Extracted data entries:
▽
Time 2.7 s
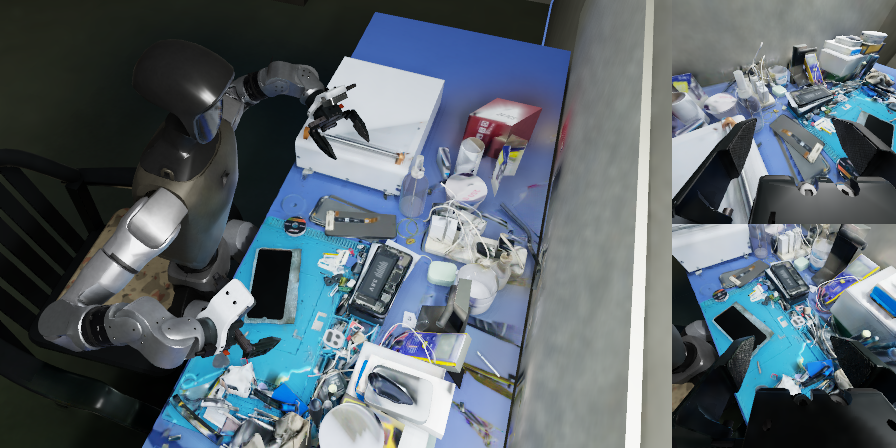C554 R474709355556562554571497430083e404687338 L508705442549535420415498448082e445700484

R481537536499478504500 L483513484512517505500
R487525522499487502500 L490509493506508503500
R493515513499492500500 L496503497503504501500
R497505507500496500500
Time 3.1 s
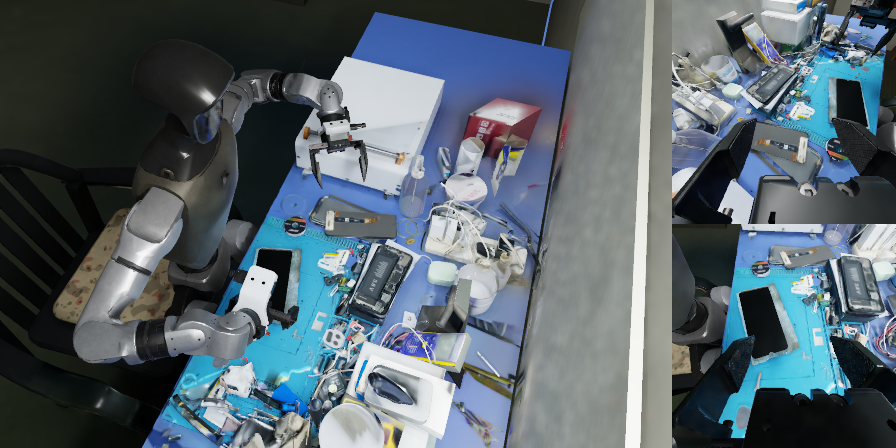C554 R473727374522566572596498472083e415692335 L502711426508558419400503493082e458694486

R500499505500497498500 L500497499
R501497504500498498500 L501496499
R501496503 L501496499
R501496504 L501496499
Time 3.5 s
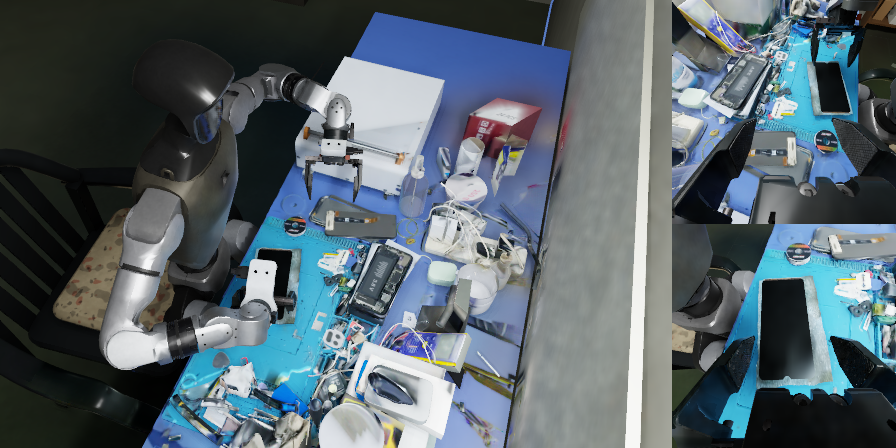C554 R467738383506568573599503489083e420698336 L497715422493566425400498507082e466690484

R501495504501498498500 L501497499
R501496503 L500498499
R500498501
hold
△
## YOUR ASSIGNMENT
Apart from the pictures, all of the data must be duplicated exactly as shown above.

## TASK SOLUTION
Time 2.7 s
C554 R474709355556562554571497430083e404687338 L508705442549535420415498448082e445700484

R481537536499478504500 L483513484512517505500
R487525522499487502500 L490509493506508503500
R493515513499492500500 L496503497503504501500
R497505507500496500500
Time 3.1 s
C554 R473727374522566572596498472083e415692335 L502711426508558419400503493082e458694486

R500499505500497498500 L500497499
R501497504500498498500 L501496499
R501496503 L501496499
R501496504 L501496499
Time 3.5 s
C554 R467738383506568573599503489083e420698336 L497715422493566425400498507082e466690484

R501495504501498498500 L501497499
R501496503 L500498499
R500498501
hold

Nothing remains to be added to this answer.